I, on the other hand, prefer comfort over style. My job requires me to be on my feet the whole day so my outfits are tailored according to that. My hair is never done (most of the days I don’t even bother with combing it) and I can do my makeup in under 10 minutes. I spend a good chunk on my income on clothes but only because I exhaust them so much.
Now of course certain occasions require certain types of dress, and I have some pieces in my closet just for that.
But because I am going to be a Mrs, my mother has come with the following list for me to keep handy for organizing my closet in this new state I’ll be in. What she fails to see is that I could’ve benefited from this advice long before I met my fiance or decided to get married.
This is word for word by the way. Maybe this way she’ll know I’m listenting to her? I still fail to understand what circumstances require me to have a more “decent” nightgown. If people are coming over, I am definitely going to put on clothes- the good kind.
I don’t want to come off as cynical because this is actually good advice. I often have trouble finding out what to wear because I dress according to my mood as well and everything gets mixed up. I only wish it had come earlier.
Of course suggesting I should get all dressed up to go to someplace super casual like Em Nazih or similar cafes and places is where this stops making sense. These places were made to be frequented while being comfortable and relaxed. I mean, we go to Em Nazih to compete in quiz night!

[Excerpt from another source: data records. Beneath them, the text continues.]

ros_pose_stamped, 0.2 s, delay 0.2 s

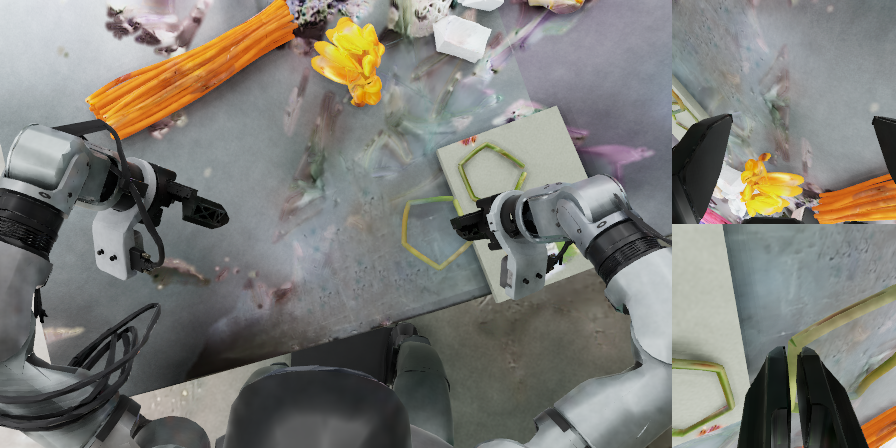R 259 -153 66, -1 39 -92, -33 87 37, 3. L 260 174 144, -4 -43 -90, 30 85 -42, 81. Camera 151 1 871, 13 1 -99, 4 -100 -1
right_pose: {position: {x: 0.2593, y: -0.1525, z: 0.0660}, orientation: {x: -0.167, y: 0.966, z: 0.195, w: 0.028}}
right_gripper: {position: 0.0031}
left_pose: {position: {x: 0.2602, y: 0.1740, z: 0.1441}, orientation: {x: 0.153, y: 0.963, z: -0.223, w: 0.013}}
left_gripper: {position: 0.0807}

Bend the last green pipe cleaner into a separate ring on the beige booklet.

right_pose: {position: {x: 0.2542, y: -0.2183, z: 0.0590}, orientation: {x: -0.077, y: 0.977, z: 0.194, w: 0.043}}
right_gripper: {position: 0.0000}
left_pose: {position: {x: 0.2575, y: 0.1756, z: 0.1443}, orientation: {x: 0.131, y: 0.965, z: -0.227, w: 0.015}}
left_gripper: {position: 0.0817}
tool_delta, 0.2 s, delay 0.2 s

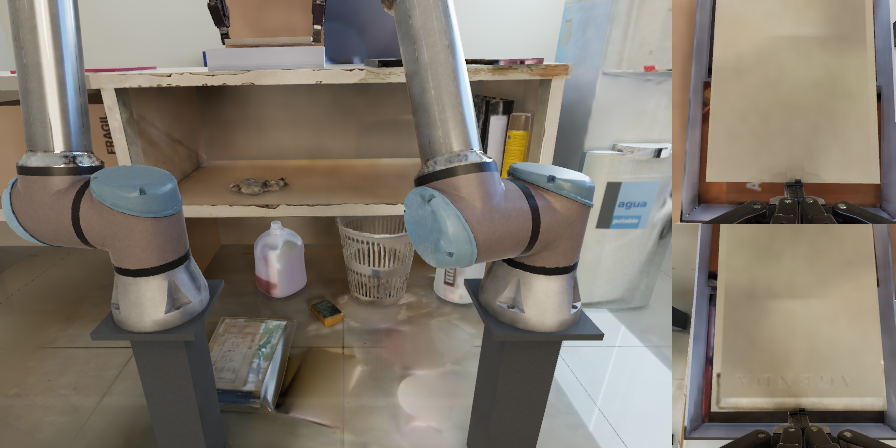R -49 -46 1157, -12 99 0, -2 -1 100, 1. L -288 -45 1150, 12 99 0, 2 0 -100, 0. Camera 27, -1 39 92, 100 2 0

I can’t wear my sparkly heels to a gathering where everyone is going to sit around drinking Almaza from the bottle, just like I won’t be wearing my sneakers to a dinner out with my in-laws (although I think the fiance would like that).
Any suggestion built upon impressing other people before my own comfort is where I need to draw the line. And that’s not something easily accomplished in a society obsessed with status and appearances. Unfortunately for me, my mother seems to believe that wholeheartedly – and I’m really nowhere near pleased.